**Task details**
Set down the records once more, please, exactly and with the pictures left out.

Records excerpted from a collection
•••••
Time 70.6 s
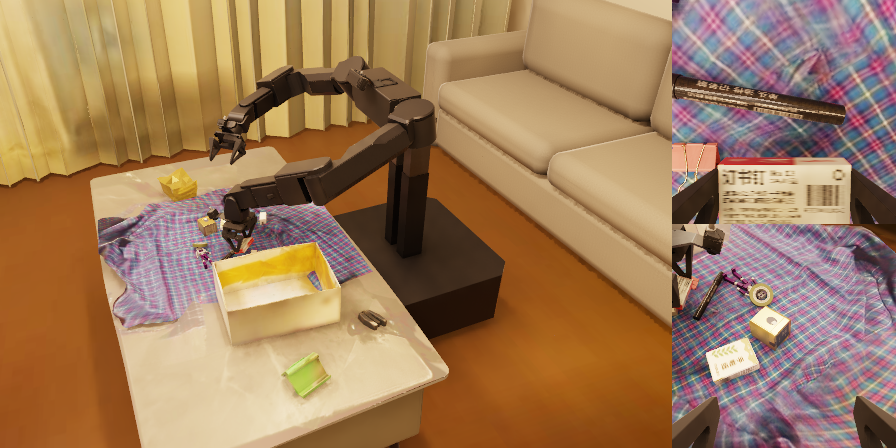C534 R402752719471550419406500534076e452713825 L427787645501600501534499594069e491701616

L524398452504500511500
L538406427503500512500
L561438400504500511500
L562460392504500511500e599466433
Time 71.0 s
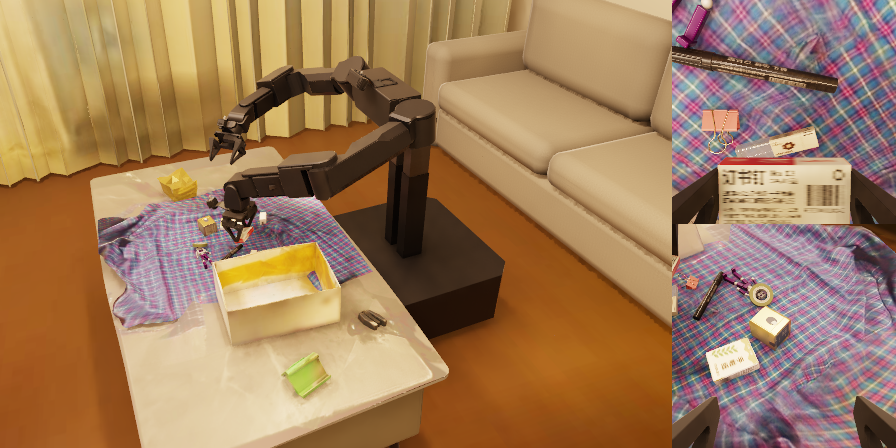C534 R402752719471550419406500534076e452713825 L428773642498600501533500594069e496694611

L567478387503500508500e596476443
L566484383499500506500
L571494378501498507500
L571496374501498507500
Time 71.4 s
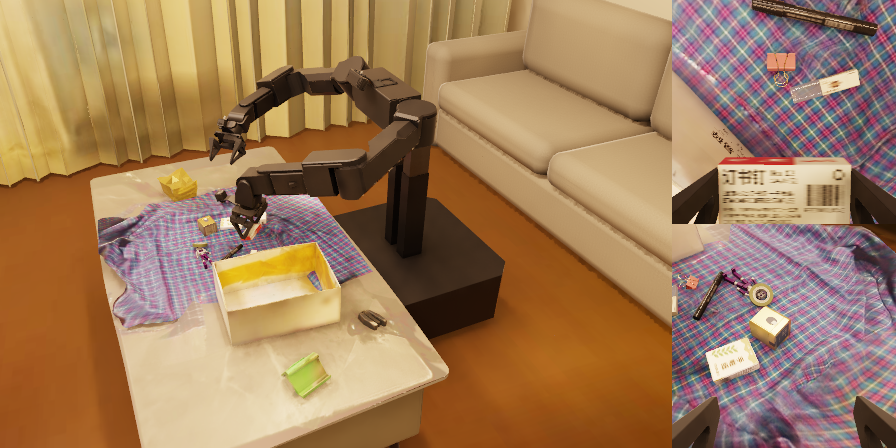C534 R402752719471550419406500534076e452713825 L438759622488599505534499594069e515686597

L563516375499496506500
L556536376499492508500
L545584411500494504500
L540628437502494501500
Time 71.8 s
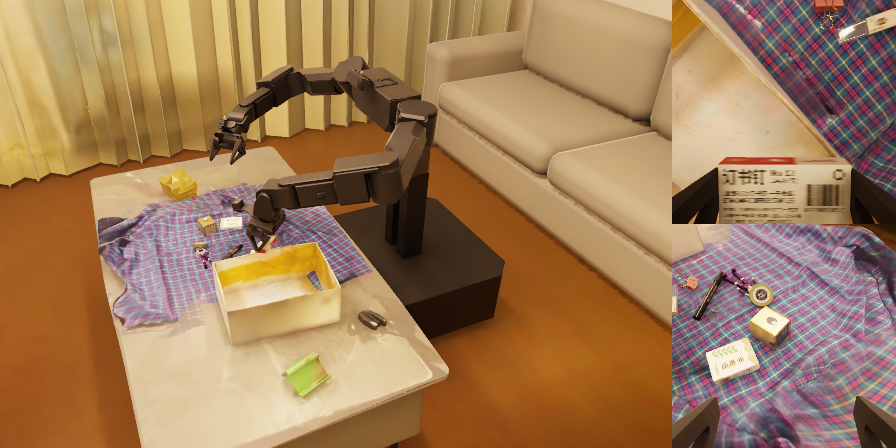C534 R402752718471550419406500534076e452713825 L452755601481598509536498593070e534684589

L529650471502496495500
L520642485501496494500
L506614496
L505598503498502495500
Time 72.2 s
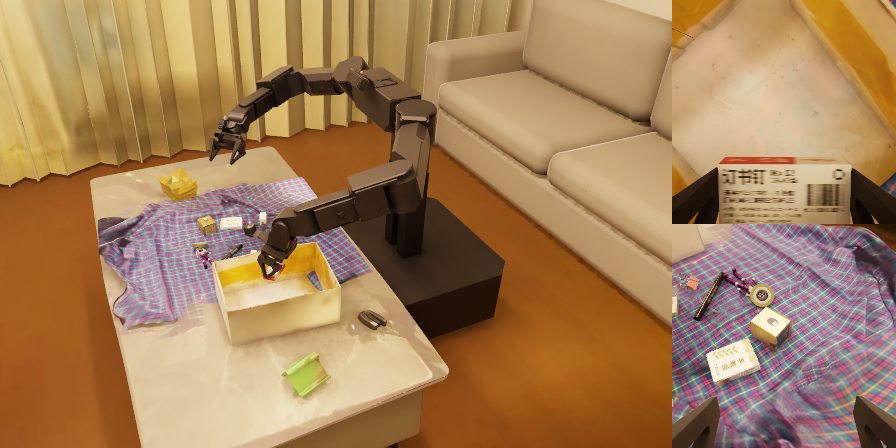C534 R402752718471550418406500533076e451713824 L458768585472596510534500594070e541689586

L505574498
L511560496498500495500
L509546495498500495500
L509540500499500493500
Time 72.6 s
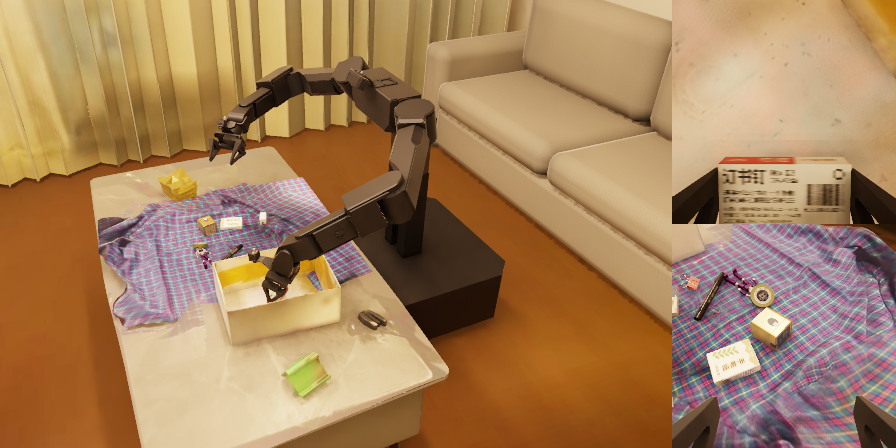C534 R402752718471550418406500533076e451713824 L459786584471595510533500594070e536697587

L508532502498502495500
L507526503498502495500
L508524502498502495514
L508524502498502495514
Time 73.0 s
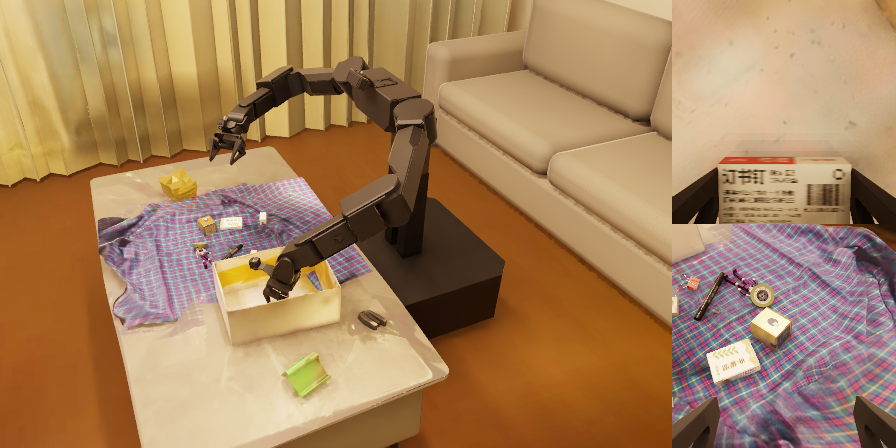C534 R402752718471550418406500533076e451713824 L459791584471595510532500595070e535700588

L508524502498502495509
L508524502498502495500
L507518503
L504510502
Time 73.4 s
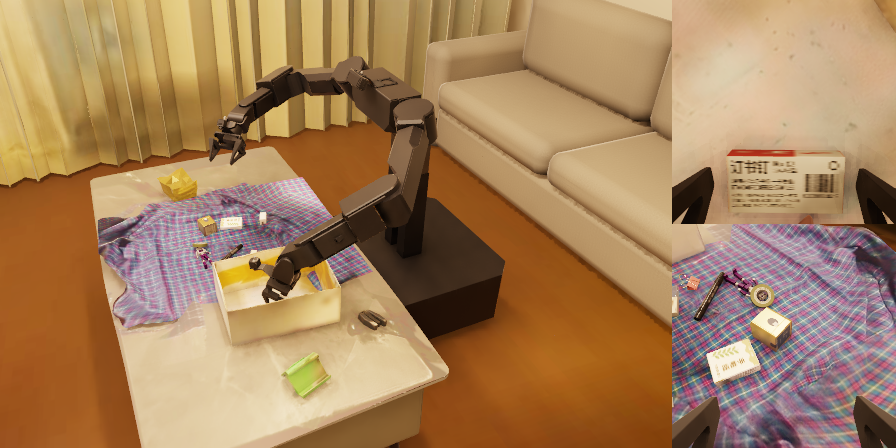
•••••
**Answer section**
Time 70.6 s
C534 R402752719471550419406500534076e452713825 L427787645501600501534499594069e491701616

L524398452504500511500
L538406427503500512500
L561438400504500511500
L562460392504500511500e599466433
Time 71.0 s
C534 R402752719471550419406500534076e452713825 L428773642498600501533500594069e496694611

L567478387503500508500e596476443
L566484383499500506500
L571494378501498507500
L571496374501498507500
Time 71.4 s
C534 R402752719471550419406500534076e452713825 L438759622488599505534499594069e515686597

L563516375499496506500
L556536376499492508500
L545584411500494504500
L540628437502494501500
Time 71.8 s
C534 R402752718471550419406500534076e452713825 L452755601481598509536498593070e534684589

L529650471502496495500
L520642485501496494500
L506614496
L505598503498502495500
Time 72.2 s
C534 R402752718471550418406500533076e451713824 L458768585472596510534500594070e541689586

L505574498
L511560496498500495500
L509546495498500495500
L509540500499500493500
Time 72.6 s
C534 R402752718471550418406500533076e451713824 L459786584471595510533500594070e536697587

L508532502498502495500
L507526503498502495500
L508524502498502495514
L508524502498502495514
Time 73.0 s
C534 R402752718471550418406500533076e451713824 L459791584471595510532500595070e535700588

L508524502498502495509
L508524502498502495500
L507518503
L504510502
Time 73.4 s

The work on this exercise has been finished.